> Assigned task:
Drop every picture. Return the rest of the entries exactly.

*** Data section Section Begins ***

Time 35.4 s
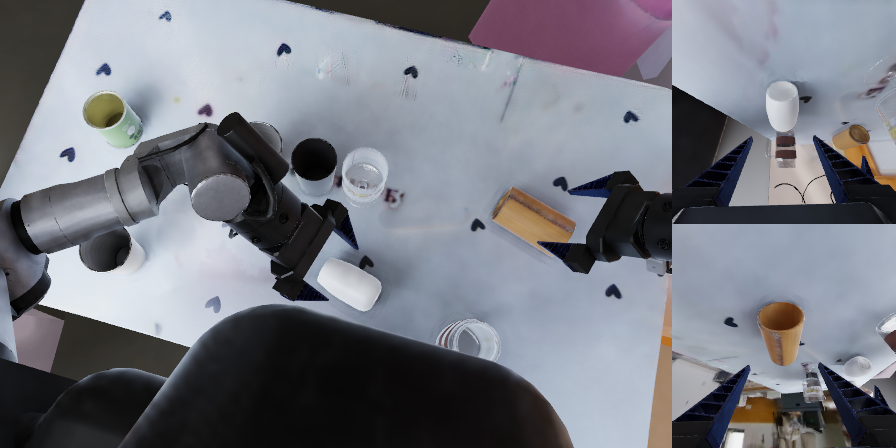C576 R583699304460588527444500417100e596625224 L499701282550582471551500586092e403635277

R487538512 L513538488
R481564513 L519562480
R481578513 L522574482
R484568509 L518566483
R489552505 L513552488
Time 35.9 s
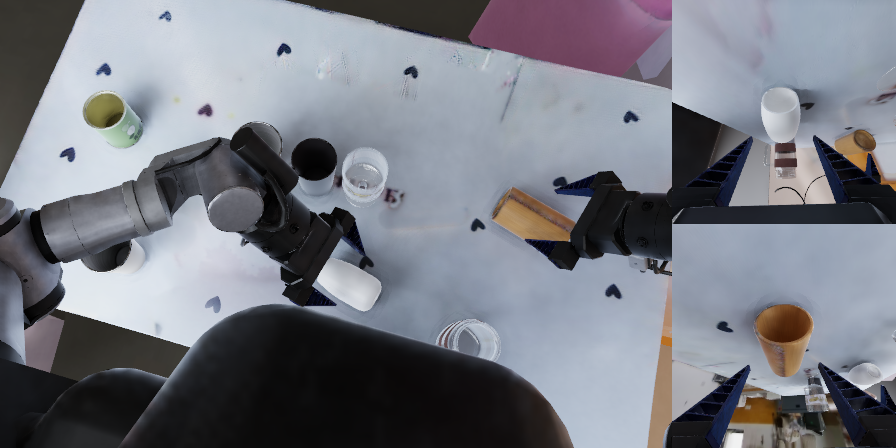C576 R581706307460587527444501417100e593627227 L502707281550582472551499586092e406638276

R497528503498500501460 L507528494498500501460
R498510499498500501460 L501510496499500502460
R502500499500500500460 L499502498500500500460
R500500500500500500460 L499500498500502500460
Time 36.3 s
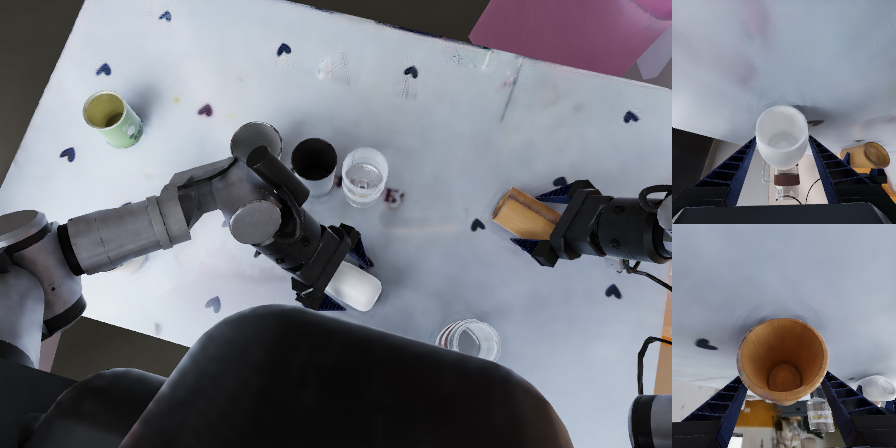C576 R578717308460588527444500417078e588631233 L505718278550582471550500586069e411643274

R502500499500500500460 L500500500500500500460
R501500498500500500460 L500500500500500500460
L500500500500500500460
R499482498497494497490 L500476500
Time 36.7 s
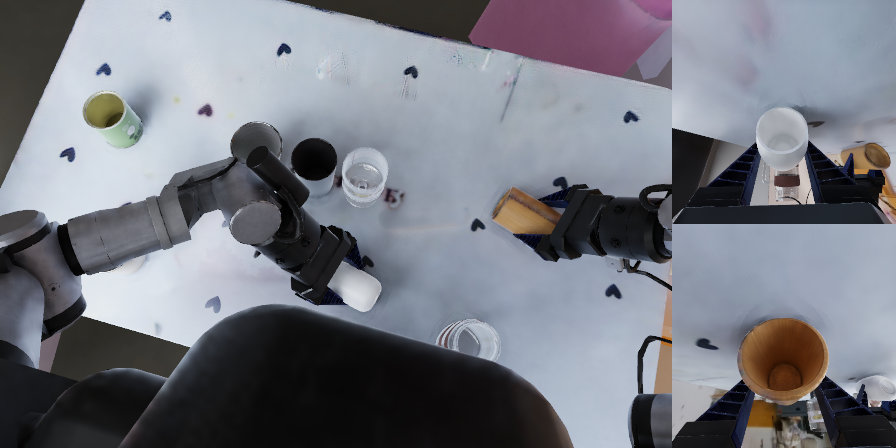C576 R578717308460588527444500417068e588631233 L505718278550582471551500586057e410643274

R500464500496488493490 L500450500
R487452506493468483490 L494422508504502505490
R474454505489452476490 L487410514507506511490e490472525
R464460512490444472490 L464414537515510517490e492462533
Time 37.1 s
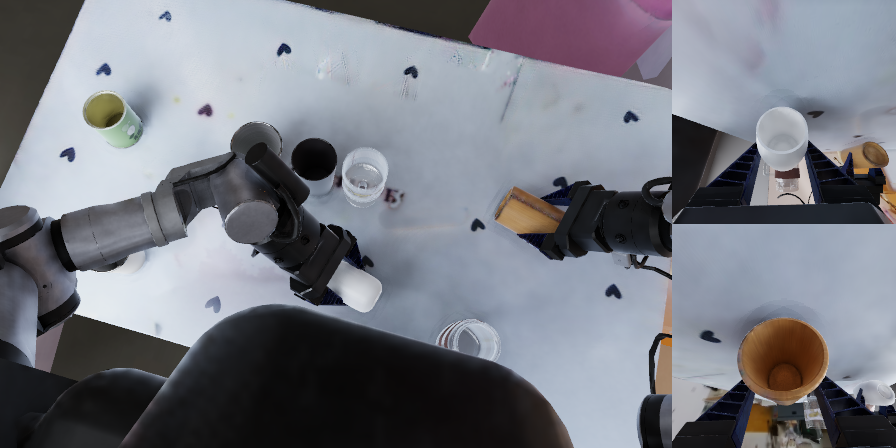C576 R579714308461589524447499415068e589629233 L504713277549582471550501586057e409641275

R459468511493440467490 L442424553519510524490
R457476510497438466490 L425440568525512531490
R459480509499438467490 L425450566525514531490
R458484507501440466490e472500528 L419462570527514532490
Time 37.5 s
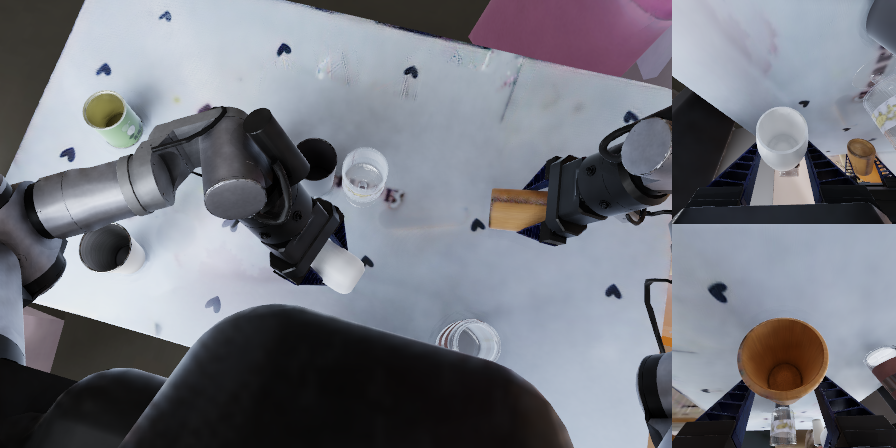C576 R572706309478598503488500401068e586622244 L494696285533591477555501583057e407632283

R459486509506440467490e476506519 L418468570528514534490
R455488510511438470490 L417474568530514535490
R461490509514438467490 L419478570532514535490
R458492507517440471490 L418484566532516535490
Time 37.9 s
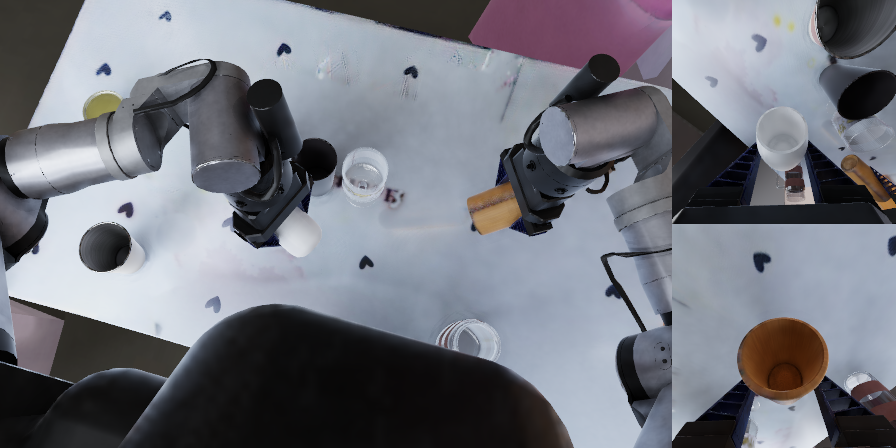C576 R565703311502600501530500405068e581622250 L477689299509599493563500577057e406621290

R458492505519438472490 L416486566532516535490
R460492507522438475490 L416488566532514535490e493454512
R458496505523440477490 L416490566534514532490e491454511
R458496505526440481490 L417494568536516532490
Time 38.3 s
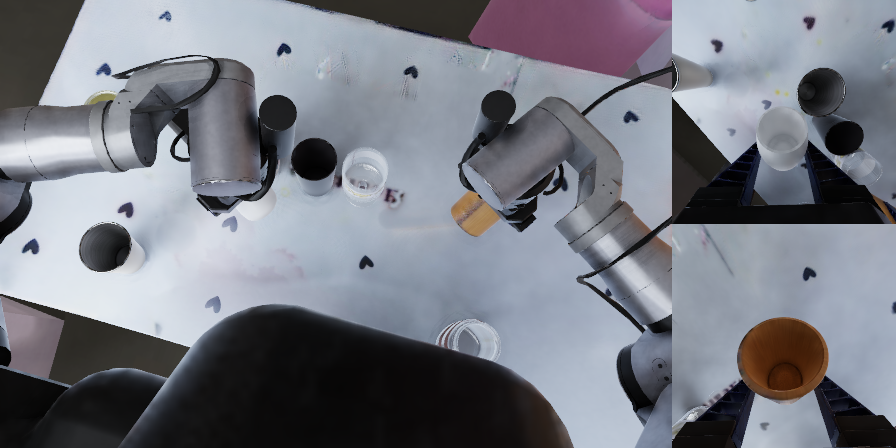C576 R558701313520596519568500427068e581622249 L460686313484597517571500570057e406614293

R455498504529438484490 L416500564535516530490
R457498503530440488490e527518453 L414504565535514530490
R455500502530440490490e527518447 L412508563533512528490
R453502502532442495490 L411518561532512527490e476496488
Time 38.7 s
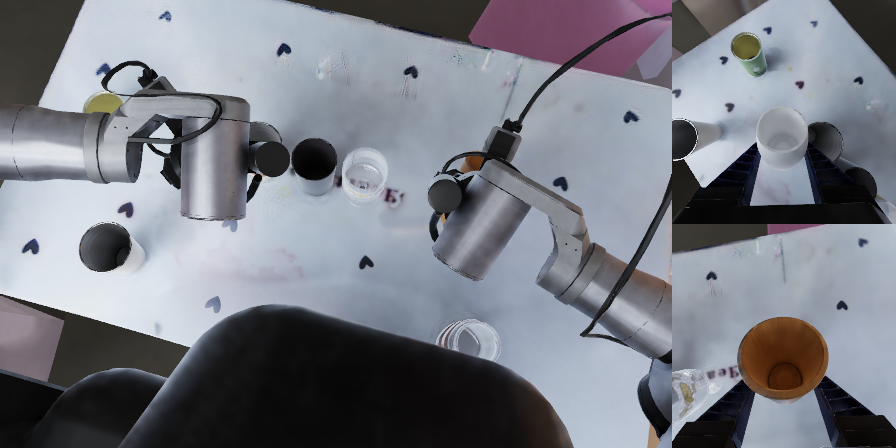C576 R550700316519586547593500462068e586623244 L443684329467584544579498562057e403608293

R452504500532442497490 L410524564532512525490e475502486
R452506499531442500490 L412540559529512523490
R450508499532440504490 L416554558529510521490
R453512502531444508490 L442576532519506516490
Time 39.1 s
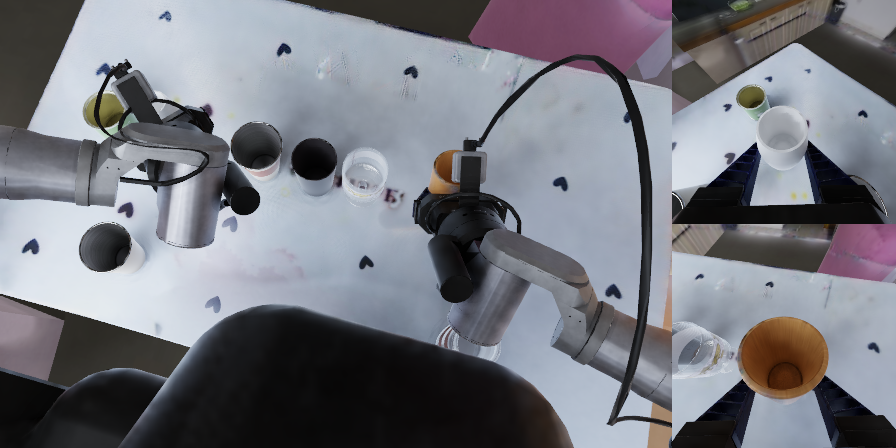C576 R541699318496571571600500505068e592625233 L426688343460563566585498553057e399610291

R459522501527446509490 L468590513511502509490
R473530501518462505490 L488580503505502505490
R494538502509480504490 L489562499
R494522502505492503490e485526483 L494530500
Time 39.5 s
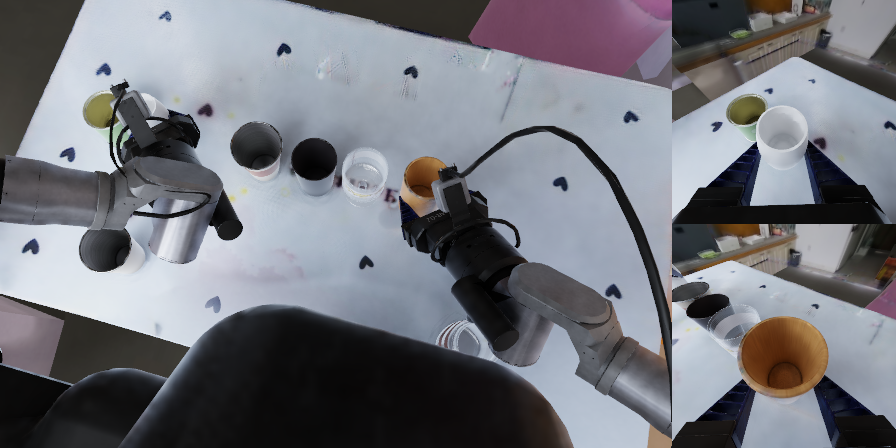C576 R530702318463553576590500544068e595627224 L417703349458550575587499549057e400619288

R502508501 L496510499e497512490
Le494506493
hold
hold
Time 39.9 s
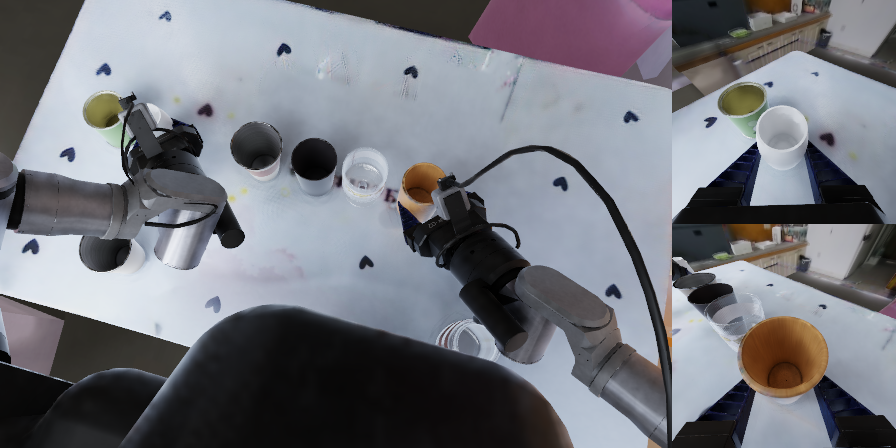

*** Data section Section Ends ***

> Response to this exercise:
Time 35.4 s
C576 R583699304460588527444500417100e596625224 L499701282550582471551500586092e403635277

R487538512 L513538488
R481564513 L519562480
R481578513 L522574482
R484568509 L518566483
R489552505 L513552488
Time 35.9 s
C576 R581706307460587527444501417100e593627227 L502707281550582472551499586092e406638276

R497528503498500501460 L507528494498500501460
R498510499498500501460 L501510496499500502460
R502500499500500500460 L499502498500500500460
R500500500500500500460 L499500498500502500460
Time 36.3 s
C576 R578717308460588527444500417078e588631233 L505718278550582471550500586069e411643274

R502500499500500500460 L500500500500500500460
R501500498500500500460 L500500500500500500460
L500500500500500500460
R499482498497494497490 L500476500
Time 36.7 s
C576 R578717308460588527444500417068e588631233 L505718278550582471551500586057e410643274

R500464500496488493490 L500450500
R487452506493468483490 L494422508504502505490
R474454505489452476490 L487410514507506511490e490472525
R464460512490444472490 L464414537515510517490e492462533
Time 37.1 s
C576 R579714308461589524447499415068e589629233 L504713277549582471550501586057e409641275

R459468511493440467490 L442424553519510524490
R457476510497438466490 L425440568525512531490
R459480509499438467490 L425450566525514531490
R458484507501440466490e472500528 L419462570527514532490
Time 37.5 s
C576 R572706309478598503488500401068e586622244 L494696285533591477555501583057e407632283

R459486509506440467490e476506519 L418468570528514534490
R455488510511438470490 L417474568530514535490
R461490509514438467490 L419478570532514535490
R458492507517440471490 L418484566532516535490
Time 37.9 s
C576 R565703311502600501530500405068e581622250 L477689299509599493563500577057e406621290

R458492505519438472490 L416486566532516535490
R460492507522438475490 L416488566532514535490e493454512
R458496505523440477490 L416490566534514532490e491454511
R458496505526440481490 L417494568536516532490
Time 38.3 s
C576 R558701313520596519568500427068e581622249 L460686313484597517571500570057e406614293

R455498504529438484490 L416500564535516530490
R457498503530440488490e527518453 L414504565535514530490
R455500502530440490490e527518447 L412508563533512528490
R453502502532442495490 L411518561532512527490e476496488
Time 38.7 s
C576 R550700316519586547593500462068e586623244 L443684329467584544579498562057e403608293

R452504500532442497490 L410524564532512525490e475502486
R452506499531442500490 L412540559529512523490
R450508499532440504490 L416554558529510521490
R453512502531444508490 L442576532519506516490
Time 39.1 s
C576 R541699318496571571600500505068e592625233 L426688343460563566585498553057e399610291

R459522501527446509490 L468590513511502509490
R473530501518462505490 L488580503505502505490
R494538502509480504490 L489562499
R494522502505492503490e485526483 L494530500
Time 39.5 s
C576 R530702318463553576590500544068e595627224 L417703349458550575587499549057e400619288

R502508501 L496510499e497512490
Le494506493
hold
hold
Time 39.9 s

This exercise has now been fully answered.